3. Analytical Measurement and Uncertainty
3.1. Method Validation
3.1.1. In practice, the fitness for purpose of analytical methods applied for routine testing is most commonly assessed through method validation studies [h.7]. Such studies produce data on overall performance and on individual influence factors which can be applied to the estimation of uncertainty associated with the results of the method in normal use.

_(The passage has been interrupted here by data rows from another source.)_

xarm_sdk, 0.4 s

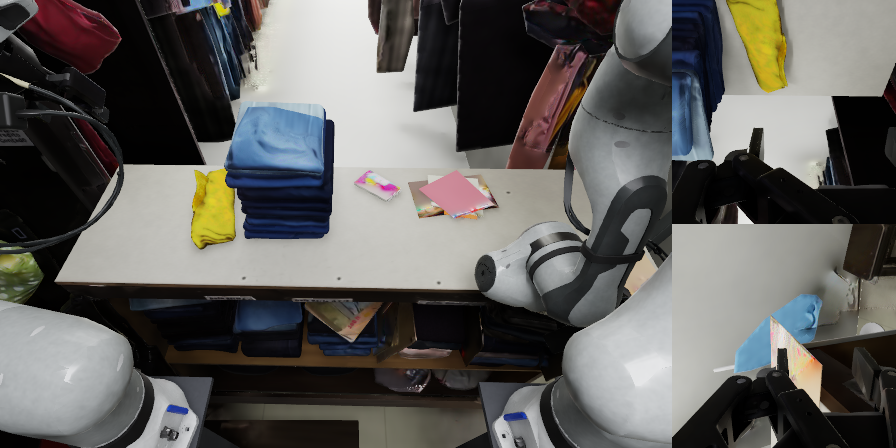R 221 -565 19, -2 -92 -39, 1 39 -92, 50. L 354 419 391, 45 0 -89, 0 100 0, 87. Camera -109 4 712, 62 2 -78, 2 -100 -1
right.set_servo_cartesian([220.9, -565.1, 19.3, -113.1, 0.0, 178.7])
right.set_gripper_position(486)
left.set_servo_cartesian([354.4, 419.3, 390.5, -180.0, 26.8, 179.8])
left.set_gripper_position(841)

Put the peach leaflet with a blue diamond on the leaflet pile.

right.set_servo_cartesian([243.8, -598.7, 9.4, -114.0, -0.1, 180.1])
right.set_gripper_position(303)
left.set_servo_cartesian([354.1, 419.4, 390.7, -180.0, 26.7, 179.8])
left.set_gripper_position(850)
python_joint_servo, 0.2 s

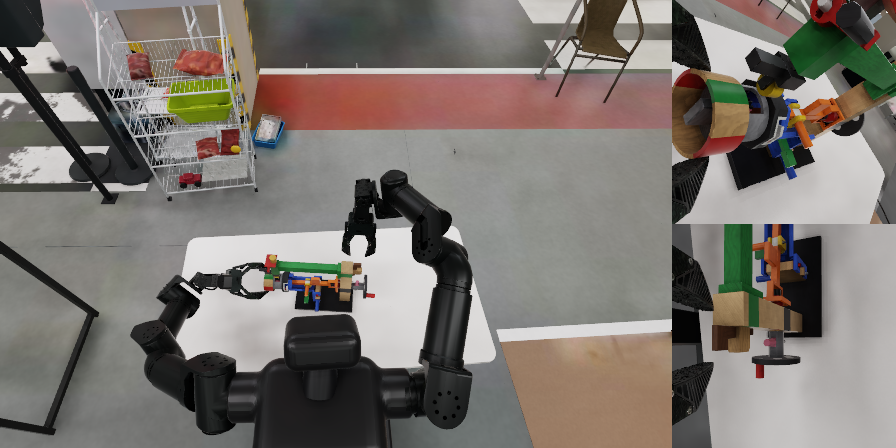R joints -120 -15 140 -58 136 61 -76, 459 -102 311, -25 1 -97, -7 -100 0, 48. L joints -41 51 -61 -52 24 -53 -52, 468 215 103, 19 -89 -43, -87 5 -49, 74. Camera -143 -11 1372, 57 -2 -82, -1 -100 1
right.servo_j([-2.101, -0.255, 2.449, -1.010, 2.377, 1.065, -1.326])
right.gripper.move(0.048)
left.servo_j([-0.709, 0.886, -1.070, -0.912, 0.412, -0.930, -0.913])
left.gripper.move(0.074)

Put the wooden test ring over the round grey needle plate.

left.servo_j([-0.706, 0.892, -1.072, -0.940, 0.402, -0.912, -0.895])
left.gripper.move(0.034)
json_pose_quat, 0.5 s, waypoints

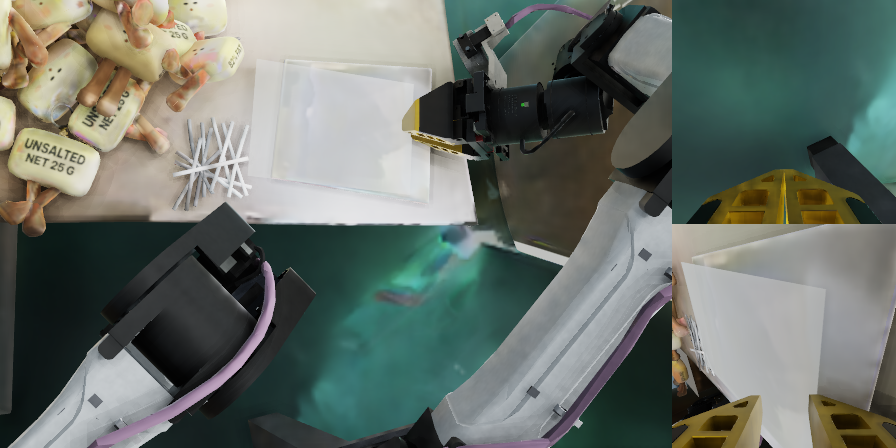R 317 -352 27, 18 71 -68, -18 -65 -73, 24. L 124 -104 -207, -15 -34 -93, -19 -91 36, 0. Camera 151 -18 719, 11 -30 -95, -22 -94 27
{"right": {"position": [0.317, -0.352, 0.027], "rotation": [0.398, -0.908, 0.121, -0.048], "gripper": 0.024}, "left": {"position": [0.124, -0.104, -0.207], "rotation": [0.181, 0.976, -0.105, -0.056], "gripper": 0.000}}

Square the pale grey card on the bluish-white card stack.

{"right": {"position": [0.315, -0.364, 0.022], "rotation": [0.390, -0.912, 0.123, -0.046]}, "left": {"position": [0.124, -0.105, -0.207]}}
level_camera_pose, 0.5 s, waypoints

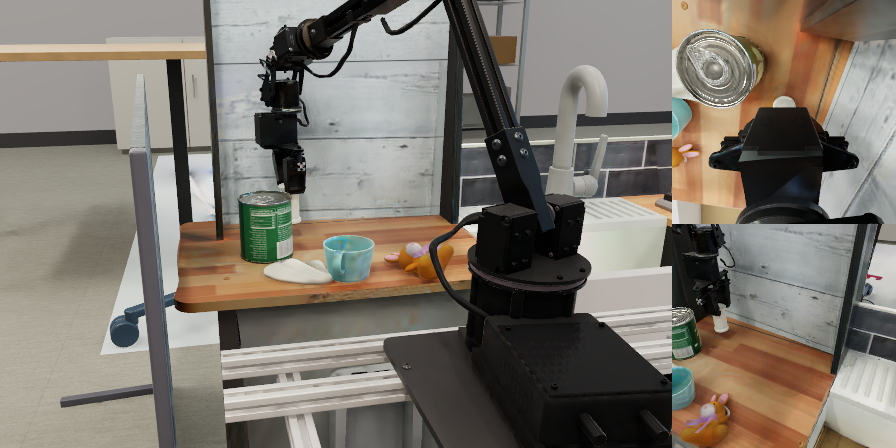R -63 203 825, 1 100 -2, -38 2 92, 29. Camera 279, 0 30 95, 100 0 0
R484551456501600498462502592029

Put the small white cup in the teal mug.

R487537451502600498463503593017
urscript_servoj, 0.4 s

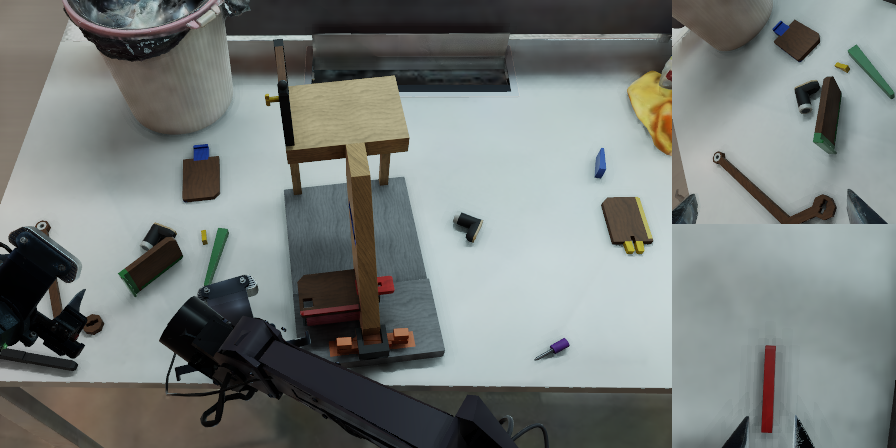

3.1.2. Method validation studies rely on the determination of overall method performance parameters. These are obtained during method development and interlaboratory study or following in-house validation protocols. Individual sources of error or uncertainty are typically investigated only when significant compared to the overall precision measures in use. The emphasis is primarily on identifying and removing (rather than correcting for) significant effects. This leads to a situation in which the majority of potentially significant influence factors have been identified, checked for significance compared to overall precision, and shown to be negligible. Under these circumstances, the data available to analysts consists primarily of overall performance figures, together with evidence of insignificance of most effects and some measurements of any remaining significant effects.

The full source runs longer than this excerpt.